Thread overview | |||||||||||||||||||||||||
---|---|---|---|---|---|---|---|---|---|---|---|---|---|---|---|---|---|---|---|---|---|---|---|---|---|
|
January 04, 2017 Parsing a UTF-16LE file line by line? | ||||
---|---|---|---|---|
| ||||
Hi, I was just trying to parse a UTF-16LE file using byLine, but apparently this function doesn't work with anything other than UTF-8, because I get this error: "Invalid UTF-8 sequence (at index 1)" How can I achieve what I want, without loading the entire file into memory? Thanks in advance. |
January 04, 2017 Re: Parsing a UTF-16LE file line by line? | ||||
---|---|---|---|---|
| ||||
Posted in reply to Nestor Attachments:
| Nestor via Digitalmars-d-learn <digitalmars-d-learn@puremagic.com> napsal St, led 4, 2017 v 12∶03 : > Hi, > > I was just trying to parse a UTF-16LE file using byLine, but apparently this function doesn't work with anything other than UTF-8, because I get this error: > > "Invalid UTF-8 sequence (at index 1)" > > How can I achieve what I want, without loading the entire file into memory? > > Thanks in advance. can you show your code, byLine should works ok, and post some example of utf16-le file which does not works |
January 04, 2017 Re: Parsing a UTF-16LE file line by line? | ||||
---|---|---|---|---|
| ||||
Attachments:
| Daniel Kozák <kozzi11@gmail.com> napsal St, led 4, 2017 v 6∶33 :
>
> Nestor via Digitalmars-d-learn <digitalmars-d-learn@puremagic.com> napsal St, led 4, 2017 v 12∶03 :
>> Hi,
>>
>> I was just trying to parse a UTF-16LE file using byLine, but apparently this function doesn't work with anything other than UTF-8, because I get this error:
>>
>> "Invalid UTF-8 sequence (at index 1)"
>>
>> How can I achieve what I want, without loading the entire file into memory?
>>
>> Thanks in advance.
> can you show your code, byLine should works ok, and post some example of utf16-le file which does not works
Ok, I've done some testing and you are right byLine is broken, so please fill a bug
|
January 04, 2017 Re: Parsing a UTF-16LE file line by line, BUG? | ||||
---|---|---|---|---|
| ||||
Posted in reply to Daniel Kozák | On Wednesday, 4 January 2017 at 18:48:59 UTC, Daniel Kozák wrote:
> Ok, I've done some testing and you are right byLine is broken, so please fill a bug
A bug? I was under the impression that this function was *intended* to work only with UTF-8 encoded files.
|
January 04, 2017 Re: Parsing a UTF-16LE file line by line, BUG? | ||||
---|---|---|---|---|
| ||||
Posted in reply to Nestor | On Wednesday, 4 January 2017 at 19:20:31 UTC, Nestor wrote:
> On Wednesday, 4 January 2017 at 18:48:59 UTC, Daniel Kozák wrote:
>> Ok, I've done some testing and you are right byLine is broken, so please fill a bug
>
> A bug? I was under the impression that this function was *intended* to work only with UTF-8 encoded files.
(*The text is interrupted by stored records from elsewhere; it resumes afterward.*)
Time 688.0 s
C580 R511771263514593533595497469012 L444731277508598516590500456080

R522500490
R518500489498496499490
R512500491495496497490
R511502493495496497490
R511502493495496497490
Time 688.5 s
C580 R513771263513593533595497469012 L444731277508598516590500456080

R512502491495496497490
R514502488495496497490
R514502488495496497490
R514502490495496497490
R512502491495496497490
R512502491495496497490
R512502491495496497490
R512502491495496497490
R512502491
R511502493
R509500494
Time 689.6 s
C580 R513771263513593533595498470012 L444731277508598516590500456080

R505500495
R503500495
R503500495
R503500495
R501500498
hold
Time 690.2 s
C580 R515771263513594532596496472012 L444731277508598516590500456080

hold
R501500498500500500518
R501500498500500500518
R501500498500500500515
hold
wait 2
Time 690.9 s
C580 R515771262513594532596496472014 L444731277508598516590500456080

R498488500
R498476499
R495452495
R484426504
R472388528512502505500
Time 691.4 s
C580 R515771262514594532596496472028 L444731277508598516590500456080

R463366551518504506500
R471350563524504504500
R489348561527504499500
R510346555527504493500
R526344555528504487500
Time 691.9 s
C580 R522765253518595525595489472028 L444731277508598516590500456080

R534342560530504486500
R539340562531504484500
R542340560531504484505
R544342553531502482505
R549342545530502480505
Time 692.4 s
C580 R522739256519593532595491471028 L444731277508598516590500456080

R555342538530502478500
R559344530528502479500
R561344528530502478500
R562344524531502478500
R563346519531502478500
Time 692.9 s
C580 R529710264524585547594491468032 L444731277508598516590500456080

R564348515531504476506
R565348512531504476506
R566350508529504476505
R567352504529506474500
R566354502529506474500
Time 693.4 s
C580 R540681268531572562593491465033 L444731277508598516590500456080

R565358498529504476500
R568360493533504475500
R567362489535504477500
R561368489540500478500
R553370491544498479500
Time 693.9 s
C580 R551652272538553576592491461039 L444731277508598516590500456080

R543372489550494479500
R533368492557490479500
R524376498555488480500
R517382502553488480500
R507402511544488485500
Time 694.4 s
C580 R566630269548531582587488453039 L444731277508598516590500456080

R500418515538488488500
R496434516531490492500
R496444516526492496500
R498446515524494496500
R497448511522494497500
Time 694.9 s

I'm not sure if this works quite as intended, but I was at least able to produce a UTF-16 decode error rather than a UTF-8 decode error by setting the file orientation before reading it.
import std.stdio;
import core.stdc.wchar_ : fwide;
void main(){
auto file = File("UTF-16LE encoded file.txt");
fwide(file.getFP(), 1);
foreach(line; file.byLine){
writeln(file.readln);
}
}
|
January 04, 2017 Re: Parsing a UTF-16LE file line by line, BUG? | ||||
---|---|---|---|---|
| ||||
Posted in reply to Nestor Attachments:
| Nestor via Digitalmars-d-learn <digitalmars-d-learn@puremagic.com> napsal St, led 4, 2017 v 8∶20 : > On Wednesday, 4 January 2017 at 18:48:59 UTC, Daniel Kozák wrote: >> Ok, I've done some testing and you are right byLine is broken, so please fill a bug > > A bug? I was under the impression that this function was *intended* to work only with UTF-8 encoded files. Impression is nice but there is nothing about it, so anyone who will read doc will expect it to work on any encoding. And from doc I see there is a way how one can select encoding and even select Terminator and its type, and this does not works so I expect it is a bug. Another wierd behaviour is when you read file as wstring it will try to decode it as utf8, then encode it to utf16, but even if it works (for utf8 files), and you end up with wstring lines (wstring[]) and you try to save it, it will automaticly save it as utf8. WTF this is really wrong and if it is intended it should be documentet better. Right now it is really hard to work with dlang stdio. But I hoppe it will be deprecated someday and replace with something what support ranges and async io |
January 05, 2017 Re: Parsing a UTF-16LE file line by line? | ||||
---|---|---|---|---|
| ||||
Posted in reply to Nestor | On 1/4/17 6:03 AM, Nestor wrote:
> Hi,
>
> I was just trying to parse a UTF-16LE file using byLine, but apparently
> this function doesn't work with anything other than UTF-8, because I get
> this error:
>
> "Invalid UTF-8 sequence (at index 1)"
>
> How can I achieve what I want, without loading the entire file into memory?
>
> Thanks in advance.
I have not tested much with UTF16 and std.stdio, but I don't believe the underlying FILE * being used by phobos has good support for it.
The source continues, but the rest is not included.